Deploy a ovf template
Upload the VMware vSAN witness ova.
Give it a vm name
Select a compute resource and continue
Review details and click next
Accept agreement and conintue
Size will depend on your current and future requirments
Select storage and continue
Select a port group and continue
Put in your password and scroll down
Put in your management details and leave secondary network blank (We will be using vSAN witness traffic as management on vmk0)
Click finish
Power on witness
Make you’re your esxi witness has connectivity, I needed to tag an vlan on it as the port group I used is using vlan trunking
Add the esxi witness host to datacenter not the cluster were your stretched cluster is
Put in the fqdn and continue
Put in the credentials and continue
Accept SSL certificate
Continue
Ensure the witness license is selected and continue
Click next on lockdown mode page
Continue
Click finish
Ensure you have ntp setup on the esxi witness host
Ensure the ntp daemon service on the ESXi witness host is start and stop with host
Ensure the ssh service on the ESXi witness host is start and stop with host
Under vmkernel adapters for the ESXI witness host remove vmk1
Remove secondary switch
Remove VM network from vSwitch0
Edit vmk0 in VMkernel adapters and add the vSAN service
Now we will stretch the cluster so esx1,2 will be site 1(Primary fault domain) and site 2 will be esx3,4 (Secondary fault domain)

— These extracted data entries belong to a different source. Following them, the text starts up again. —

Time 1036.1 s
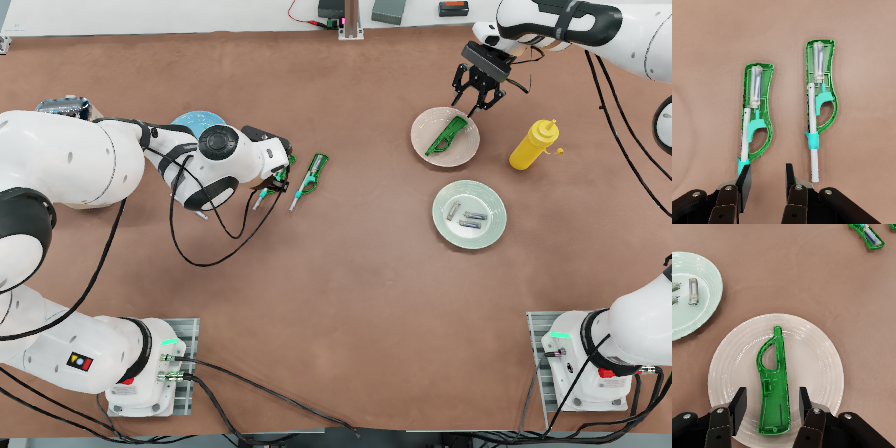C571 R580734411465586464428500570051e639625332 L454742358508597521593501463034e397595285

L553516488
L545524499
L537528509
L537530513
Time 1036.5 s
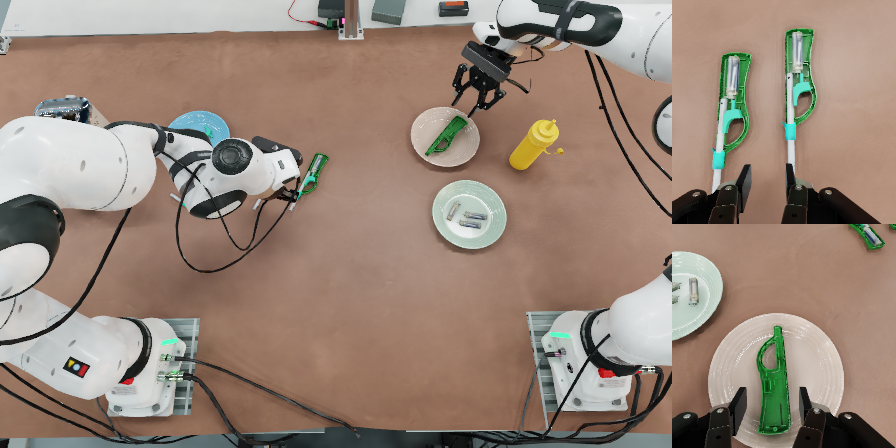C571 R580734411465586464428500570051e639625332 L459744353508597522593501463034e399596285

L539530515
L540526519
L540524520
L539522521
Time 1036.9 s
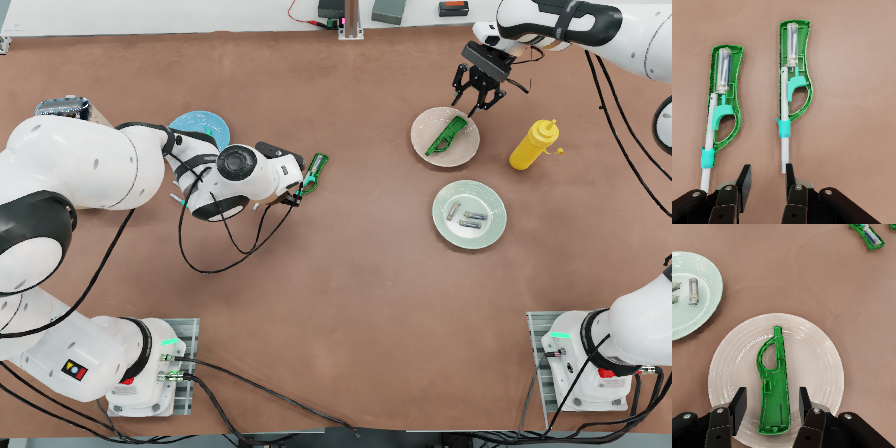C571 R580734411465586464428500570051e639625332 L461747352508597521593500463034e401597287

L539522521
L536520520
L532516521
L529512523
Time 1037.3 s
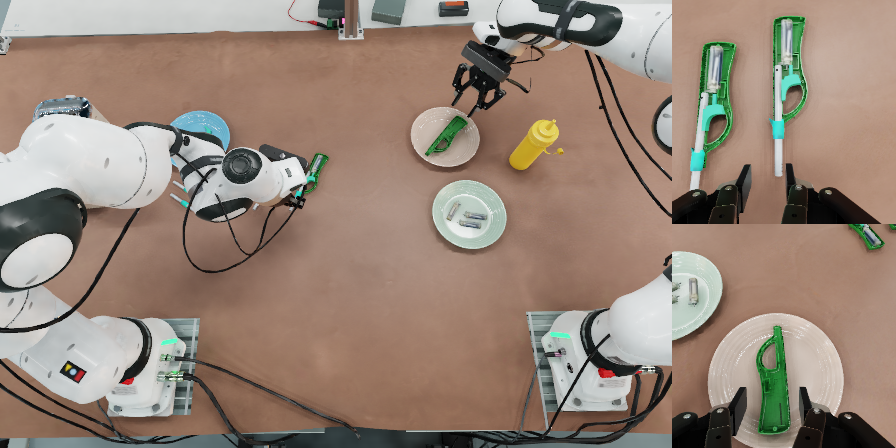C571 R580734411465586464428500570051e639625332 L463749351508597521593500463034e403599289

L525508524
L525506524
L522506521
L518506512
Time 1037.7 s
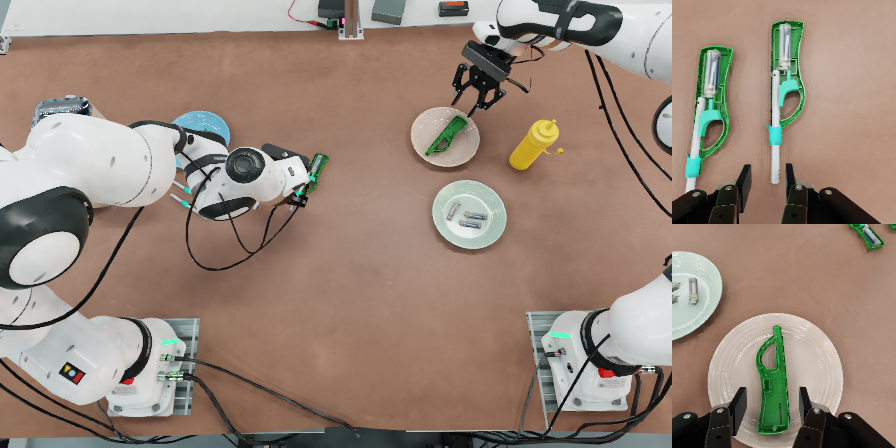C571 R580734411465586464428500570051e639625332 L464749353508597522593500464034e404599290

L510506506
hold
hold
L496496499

Click the cluster > click configure tab > under vSAN click fault domains > Click configure stretched cluster
Sort out your primary and secondary fault domains.
Select your witness ESXi host
Claim your cache and capacity disks for your ESXi witness host.
Finish
Done
You can see the vcenter virtual machine component is in both sites. So in a event of a site failure vCenter will HA over and data will be intact.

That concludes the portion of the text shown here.